This section of the code is about data standardization and dimensionality reduction using Principal Component Analysis (PCA).

Here's the step-by-step explanation:

Remove unnecessary columns: The code first creates a new dataframe X that drops the "id", "lon", and "lat" columns from the monthly_precip_df dataframe. This is done because clustering should be based on the rainfall data, not identifiers or coordinates.
Standardize the data: The data is then standardized using StandardScaler(), which scales the data to have a mean of 0 and a standard deviation of 1. This is a common requirement for many machine learning estimators, as they might behave badly if the individual features do not more or less look like standard normally distributed data.
Apply PCA: Next, PCA is applied to the scaled data to reduce its dimensionality.
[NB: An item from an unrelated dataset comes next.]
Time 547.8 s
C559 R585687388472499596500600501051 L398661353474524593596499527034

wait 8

PCA(n_components=0.90) means that PCA will keep enough components to explain 90% of the variance in the data. This is a way to reduce the complexity of the model and avoid overfitting.
Fit and transform the data: The fit_transform() function fits the PCA model with the scaled data X_scaled and applies the dimensionality reduction on X_scaled.
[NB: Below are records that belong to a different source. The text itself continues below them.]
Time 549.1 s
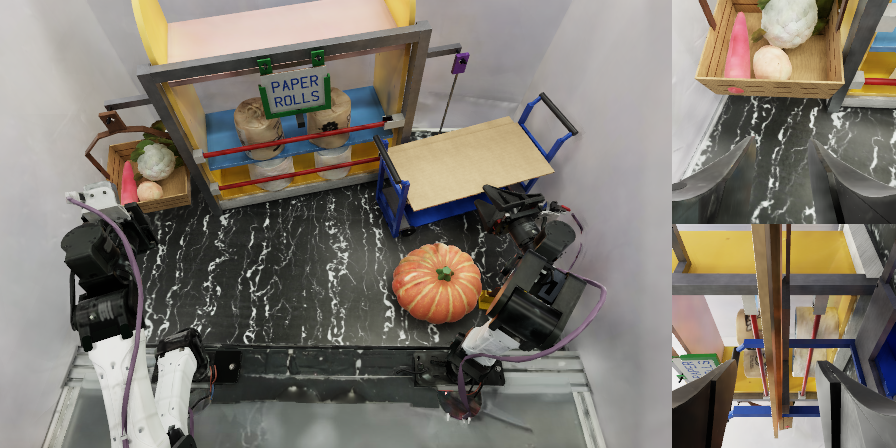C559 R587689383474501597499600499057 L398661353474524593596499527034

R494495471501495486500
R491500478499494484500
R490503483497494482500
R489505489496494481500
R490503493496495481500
The print statement 'Done!' indicates the successful completion of these steps. Now, the data is ready for the clustering step. The transformed data, X_pca, can be used as the input for the clustering algorithms. The PCA transformation is beneficial especially for visualization purposes, as it allows us to plot high-dimensional data in 2D or 3D space, and it can also improve the computational efficiency and performance of the clustering algorithm.

# Compute the PCA 90
X = monthly_precip_df.drop(columns=["id", "lon", "lat"])
scaler = StandardScaler()
X_scaled = scaler.fit_transform(X)
pca = PCA(n_components=0.90)
X_pca = pca.fit_transform(X_scaled)

print('Done!')

This function get_optimal_plot_calinski() calculates the optimal number of clusters for a given dataset X and a specified clustering method (KMeans or AgglomerativeClustering), and then visualizes the results. It does this using the Calinski-Harabasz criterion, which is a method for determining the optimal number of clusters. It operates on the principle that clusters should be compact and well separated.

Here's what the code does, step-by-step:

Define the model: Depending on the cluster_method parameter, it sets the model to either KMeans or AgglomerativeClustering. If another value is passed, it raises a ValueError.
Define the compute_score function: This inner function creates a model with k clusters, fits the model to the data X, and returns the Calinski-Harabasz score. The Calinski-Harabasz score is a measure of cluster validity; higher scores indicate better clustering configurations.
Calculate scores for range of clusters: It then calculates the Calinski-Harabasz score for each number of clusters in the range from 2 to 20. These computations are performed in parallel to speed up the process, especially beneficial for large datasets.
Find the optimal number of clusters: The number of clusters (k) that yields the maximum Calinski-Harabasz score is identified as the optimal number of clusters.
Plot the scores: Finally, it visualizes these scores in a plot, where the x-axis represents the number of clusters and the y-axis represents the corresponding Calinski-Harabasz scores. The optimal number of clusters is marked with a vertical red dashed line, and its value is also displayed on the plot.
Return the optimal number of clusters: The function returns the optimal number of clusters as determined by the Calinski-Harabasz criterion.

This function is used to explore and determine the optimal number of clusters for the dataset, which can then be used in the actual clustering process. It's an essential step in unsupervised machine learning tasks like clustering, as deciding on the number of clusters can often be non-trivial.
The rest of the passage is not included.